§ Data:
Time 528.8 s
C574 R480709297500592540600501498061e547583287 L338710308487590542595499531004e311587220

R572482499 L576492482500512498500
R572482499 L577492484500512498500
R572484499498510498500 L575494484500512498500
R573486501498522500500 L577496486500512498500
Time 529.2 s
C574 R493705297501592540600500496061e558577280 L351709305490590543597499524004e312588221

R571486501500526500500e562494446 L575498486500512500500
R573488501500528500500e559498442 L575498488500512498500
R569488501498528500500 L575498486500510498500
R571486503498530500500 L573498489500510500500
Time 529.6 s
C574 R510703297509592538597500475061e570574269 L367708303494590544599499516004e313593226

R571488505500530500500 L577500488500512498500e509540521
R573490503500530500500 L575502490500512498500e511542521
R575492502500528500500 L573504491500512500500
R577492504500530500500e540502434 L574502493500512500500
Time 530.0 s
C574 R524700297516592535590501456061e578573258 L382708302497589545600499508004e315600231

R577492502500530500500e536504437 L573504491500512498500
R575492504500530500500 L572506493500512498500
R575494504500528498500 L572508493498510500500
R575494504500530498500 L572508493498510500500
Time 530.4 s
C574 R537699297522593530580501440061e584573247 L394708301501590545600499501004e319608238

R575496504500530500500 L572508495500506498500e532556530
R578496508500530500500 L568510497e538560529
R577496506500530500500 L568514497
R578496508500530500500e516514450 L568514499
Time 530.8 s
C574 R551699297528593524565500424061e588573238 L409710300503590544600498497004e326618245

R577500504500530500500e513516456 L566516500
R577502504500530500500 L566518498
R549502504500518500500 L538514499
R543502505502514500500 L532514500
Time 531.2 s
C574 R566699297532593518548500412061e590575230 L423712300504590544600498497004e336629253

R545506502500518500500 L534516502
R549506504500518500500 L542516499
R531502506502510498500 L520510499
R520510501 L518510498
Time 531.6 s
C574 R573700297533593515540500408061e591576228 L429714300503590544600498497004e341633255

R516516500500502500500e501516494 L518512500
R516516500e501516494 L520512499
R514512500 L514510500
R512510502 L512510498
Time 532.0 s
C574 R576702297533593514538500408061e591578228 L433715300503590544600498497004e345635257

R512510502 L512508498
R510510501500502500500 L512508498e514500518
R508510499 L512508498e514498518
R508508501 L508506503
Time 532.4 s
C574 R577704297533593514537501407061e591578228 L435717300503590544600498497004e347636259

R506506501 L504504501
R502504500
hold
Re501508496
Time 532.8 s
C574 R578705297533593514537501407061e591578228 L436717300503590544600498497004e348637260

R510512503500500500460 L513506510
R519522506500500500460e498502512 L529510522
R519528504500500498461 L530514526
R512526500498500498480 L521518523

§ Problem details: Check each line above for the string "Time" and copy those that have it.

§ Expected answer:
Time 528.8 s
Time 529.2 s
Time 529.6 s
Time 530.0 s
Time 530.4 s
Time 530.8 s
Time 531.2 s
Time 531.6 s
Time 532.0 s
Time 532.4 s
Time 532.8 s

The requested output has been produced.